Brain surgery was never on my list of careers.
Reading Henry Marsh's book "Do No Harm" makes me glad that it was never a remote possibility.
The extreme levels of stress they have to cope with would be unbearable to most people. Their patients are often terminally ill, and a risky operation is the only chance they have to survive. The actions of the surgeon could save them. Or if things go wrong put them in an even worse situation.
Worse than death.
Marsh describes an operation he did early in his career. A young man had developed a brain tumour.
If it was left to grow, he was sure to die. The surgery took many hours but proceeded well. The growth had to be painstakingly removed, bit by bit, to avoid damaging the blood vessels it had wrapped itself around.

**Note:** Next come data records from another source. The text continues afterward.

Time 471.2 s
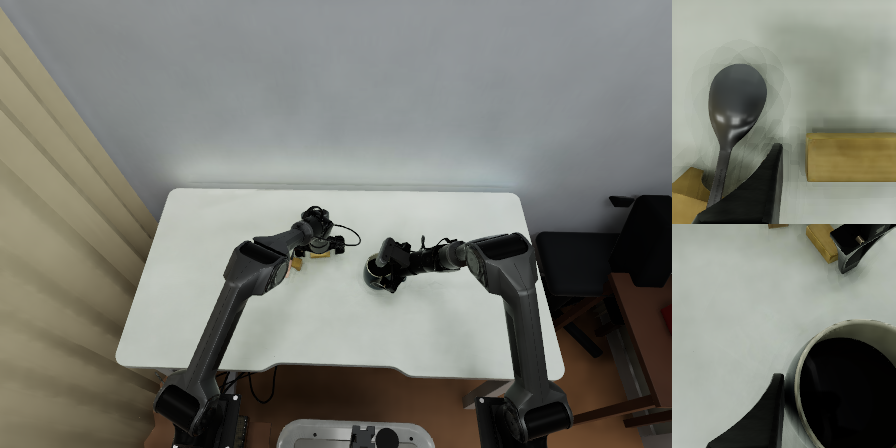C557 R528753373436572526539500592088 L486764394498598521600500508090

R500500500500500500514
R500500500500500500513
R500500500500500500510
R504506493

By the end of the procedure, there was only one minute piece left. It was not clinically necessary, but Marsh wanted to do a perfect job. As he positioned his scalpel to remove it, he brushed the artery and blood sprayed out.
The patient's brain was severely damaged, and he spent the rest of his life in a vegetative state.
An extreme example but it graphically illustrates the danger of chasing perfection.
We're lucky that the consequences of our mistakes are unlikely to be life-threatening. However, it is always tempting to do more. Force a result rather than let it happen in its own good time.
There is a saying in Osteopathy: Find it, fix it, and leave it alone.
It means do what you can, and the body will do the rest.